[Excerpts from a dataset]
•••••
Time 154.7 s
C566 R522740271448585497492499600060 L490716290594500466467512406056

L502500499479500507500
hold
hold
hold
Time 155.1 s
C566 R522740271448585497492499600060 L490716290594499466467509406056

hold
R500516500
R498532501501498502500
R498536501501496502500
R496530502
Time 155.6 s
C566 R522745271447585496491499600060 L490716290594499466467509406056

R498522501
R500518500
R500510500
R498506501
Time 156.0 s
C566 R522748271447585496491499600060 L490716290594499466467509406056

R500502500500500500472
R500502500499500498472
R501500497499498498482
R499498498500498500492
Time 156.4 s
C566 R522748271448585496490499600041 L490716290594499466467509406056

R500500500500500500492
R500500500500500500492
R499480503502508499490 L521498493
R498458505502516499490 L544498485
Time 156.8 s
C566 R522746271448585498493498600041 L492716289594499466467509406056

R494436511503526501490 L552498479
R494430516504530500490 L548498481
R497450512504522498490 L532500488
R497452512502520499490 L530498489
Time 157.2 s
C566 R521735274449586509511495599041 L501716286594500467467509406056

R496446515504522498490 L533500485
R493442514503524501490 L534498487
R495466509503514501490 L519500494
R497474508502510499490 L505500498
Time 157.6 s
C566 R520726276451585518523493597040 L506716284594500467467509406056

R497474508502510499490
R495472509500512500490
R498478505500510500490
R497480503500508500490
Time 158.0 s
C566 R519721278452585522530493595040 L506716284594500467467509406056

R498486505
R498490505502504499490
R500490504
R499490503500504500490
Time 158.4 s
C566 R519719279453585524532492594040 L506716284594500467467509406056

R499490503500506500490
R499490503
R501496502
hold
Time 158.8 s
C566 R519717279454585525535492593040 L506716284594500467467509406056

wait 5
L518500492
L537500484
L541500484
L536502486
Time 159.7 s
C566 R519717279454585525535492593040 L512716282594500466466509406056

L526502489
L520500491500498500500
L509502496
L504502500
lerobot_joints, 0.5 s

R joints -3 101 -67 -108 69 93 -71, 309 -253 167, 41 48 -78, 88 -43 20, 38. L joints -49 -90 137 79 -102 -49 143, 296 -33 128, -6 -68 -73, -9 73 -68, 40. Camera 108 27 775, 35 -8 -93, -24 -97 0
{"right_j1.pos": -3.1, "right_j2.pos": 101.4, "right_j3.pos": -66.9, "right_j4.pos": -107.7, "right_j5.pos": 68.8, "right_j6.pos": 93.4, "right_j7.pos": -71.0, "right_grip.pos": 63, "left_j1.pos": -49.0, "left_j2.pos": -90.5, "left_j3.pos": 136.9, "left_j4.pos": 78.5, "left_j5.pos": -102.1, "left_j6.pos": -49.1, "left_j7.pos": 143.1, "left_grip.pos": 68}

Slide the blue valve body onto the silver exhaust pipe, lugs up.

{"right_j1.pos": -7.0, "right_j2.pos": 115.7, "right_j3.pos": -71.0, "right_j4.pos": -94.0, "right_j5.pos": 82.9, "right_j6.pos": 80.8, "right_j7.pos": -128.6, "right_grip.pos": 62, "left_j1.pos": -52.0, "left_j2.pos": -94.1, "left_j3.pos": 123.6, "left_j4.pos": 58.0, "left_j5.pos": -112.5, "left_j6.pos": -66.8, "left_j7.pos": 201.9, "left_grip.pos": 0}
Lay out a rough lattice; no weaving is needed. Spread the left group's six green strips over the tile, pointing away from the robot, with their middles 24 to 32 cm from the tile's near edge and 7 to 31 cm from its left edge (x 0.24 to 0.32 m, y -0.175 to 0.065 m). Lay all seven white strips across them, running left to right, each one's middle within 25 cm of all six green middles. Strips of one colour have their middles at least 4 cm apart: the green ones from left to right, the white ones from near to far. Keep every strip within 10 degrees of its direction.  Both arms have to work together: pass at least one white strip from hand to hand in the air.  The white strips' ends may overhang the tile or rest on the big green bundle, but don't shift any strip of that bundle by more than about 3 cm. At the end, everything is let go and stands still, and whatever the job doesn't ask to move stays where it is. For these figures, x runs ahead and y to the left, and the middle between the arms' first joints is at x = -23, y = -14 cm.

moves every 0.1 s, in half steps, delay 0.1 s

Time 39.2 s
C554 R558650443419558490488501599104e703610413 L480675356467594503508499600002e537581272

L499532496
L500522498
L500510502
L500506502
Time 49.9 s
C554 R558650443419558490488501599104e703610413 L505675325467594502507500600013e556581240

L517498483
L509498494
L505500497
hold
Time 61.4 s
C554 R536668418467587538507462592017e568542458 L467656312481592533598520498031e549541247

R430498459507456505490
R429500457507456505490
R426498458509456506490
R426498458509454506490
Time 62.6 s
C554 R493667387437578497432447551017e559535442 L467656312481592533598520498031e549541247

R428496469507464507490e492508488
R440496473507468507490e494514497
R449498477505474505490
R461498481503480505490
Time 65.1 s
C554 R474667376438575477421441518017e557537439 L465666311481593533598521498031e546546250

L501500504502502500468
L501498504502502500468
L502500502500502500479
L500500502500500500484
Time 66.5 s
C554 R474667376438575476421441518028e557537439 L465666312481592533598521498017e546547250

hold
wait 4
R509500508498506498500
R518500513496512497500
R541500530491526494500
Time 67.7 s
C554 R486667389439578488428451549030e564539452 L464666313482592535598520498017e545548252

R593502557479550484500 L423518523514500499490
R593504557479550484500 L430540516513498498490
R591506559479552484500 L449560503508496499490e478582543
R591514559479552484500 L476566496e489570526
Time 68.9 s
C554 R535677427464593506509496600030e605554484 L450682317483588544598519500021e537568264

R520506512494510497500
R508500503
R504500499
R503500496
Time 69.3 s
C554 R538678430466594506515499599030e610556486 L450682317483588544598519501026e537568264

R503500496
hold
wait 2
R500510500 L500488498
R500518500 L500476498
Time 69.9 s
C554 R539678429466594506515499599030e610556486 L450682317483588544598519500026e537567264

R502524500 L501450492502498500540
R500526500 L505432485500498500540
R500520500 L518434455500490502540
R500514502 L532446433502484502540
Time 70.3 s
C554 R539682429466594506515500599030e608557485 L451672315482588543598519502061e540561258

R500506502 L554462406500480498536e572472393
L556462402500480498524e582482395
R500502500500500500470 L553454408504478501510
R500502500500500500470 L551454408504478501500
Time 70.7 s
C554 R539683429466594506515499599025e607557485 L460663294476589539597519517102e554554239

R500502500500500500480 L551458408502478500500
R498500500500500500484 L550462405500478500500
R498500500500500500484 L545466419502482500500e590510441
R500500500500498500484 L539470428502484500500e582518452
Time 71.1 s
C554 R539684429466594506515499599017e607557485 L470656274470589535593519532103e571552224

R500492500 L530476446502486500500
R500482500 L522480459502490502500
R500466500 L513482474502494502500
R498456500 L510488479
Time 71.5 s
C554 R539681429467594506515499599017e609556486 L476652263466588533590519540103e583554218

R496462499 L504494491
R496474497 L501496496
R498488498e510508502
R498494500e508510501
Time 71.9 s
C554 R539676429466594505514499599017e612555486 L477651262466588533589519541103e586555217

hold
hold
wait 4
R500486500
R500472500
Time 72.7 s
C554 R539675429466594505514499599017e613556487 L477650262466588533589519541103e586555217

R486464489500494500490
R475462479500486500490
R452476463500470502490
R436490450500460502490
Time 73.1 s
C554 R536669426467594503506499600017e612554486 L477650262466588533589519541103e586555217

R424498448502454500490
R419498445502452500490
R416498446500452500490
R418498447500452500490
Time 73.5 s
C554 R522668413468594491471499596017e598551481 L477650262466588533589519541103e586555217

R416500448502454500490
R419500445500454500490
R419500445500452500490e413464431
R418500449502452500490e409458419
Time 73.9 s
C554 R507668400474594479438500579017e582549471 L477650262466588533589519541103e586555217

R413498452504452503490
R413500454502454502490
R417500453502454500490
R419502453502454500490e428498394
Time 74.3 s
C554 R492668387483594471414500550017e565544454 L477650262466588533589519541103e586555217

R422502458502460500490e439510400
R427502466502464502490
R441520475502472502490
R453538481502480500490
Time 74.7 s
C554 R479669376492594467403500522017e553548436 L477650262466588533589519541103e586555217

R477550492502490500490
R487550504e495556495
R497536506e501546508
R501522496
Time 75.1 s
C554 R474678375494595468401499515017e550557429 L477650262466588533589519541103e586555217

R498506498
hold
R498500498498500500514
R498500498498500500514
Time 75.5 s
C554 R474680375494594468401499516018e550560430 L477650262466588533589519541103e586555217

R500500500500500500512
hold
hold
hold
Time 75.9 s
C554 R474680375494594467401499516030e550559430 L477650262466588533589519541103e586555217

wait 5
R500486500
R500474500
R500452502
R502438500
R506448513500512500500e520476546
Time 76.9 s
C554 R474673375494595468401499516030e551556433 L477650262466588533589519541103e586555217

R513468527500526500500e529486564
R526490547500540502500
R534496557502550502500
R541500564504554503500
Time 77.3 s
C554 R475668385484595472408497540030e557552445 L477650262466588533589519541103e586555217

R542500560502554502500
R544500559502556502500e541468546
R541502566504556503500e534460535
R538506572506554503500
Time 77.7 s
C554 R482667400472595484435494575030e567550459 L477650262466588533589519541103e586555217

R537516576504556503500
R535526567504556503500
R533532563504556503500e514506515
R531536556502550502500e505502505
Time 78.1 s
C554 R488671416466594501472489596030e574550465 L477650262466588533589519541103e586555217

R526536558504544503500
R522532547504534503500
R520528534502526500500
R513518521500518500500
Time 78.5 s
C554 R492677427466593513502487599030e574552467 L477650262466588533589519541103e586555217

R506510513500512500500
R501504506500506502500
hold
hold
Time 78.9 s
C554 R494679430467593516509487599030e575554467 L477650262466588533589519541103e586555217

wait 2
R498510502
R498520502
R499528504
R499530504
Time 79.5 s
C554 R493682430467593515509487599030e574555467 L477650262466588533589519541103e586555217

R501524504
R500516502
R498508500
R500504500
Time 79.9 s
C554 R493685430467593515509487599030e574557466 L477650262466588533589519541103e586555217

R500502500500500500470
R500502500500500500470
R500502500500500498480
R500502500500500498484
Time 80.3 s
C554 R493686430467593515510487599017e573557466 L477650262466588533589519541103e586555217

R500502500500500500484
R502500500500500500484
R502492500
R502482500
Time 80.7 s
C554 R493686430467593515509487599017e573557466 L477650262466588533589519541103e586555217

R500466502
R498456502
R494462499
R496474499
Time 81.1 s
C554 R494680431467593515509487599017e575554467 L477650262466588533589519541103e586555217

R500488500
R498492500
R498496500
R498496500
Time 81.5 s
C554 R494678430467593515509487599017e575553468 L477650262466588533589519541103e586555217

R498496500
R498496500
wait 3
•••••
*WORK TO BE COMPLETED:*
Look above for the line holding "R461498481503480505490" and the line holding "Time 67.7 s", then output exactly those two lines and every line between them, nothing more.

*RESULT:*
R461498481503480505490
Time 65.1 s
C554 R474667376438575477421441518017e557537439 L465666311481593533598521498031e546546250

L501500504502502500468
L501498504502502500468
L502500502500502500479
L500500502500500500484
Time 66.5 s
C554 R474667376438575476421441518028e557537439 L465666312481592533598521498017e546547250

hold
wait 4
R509500508498506498500
R518500513496512497500
R541500530491526494500
Time 67.7 s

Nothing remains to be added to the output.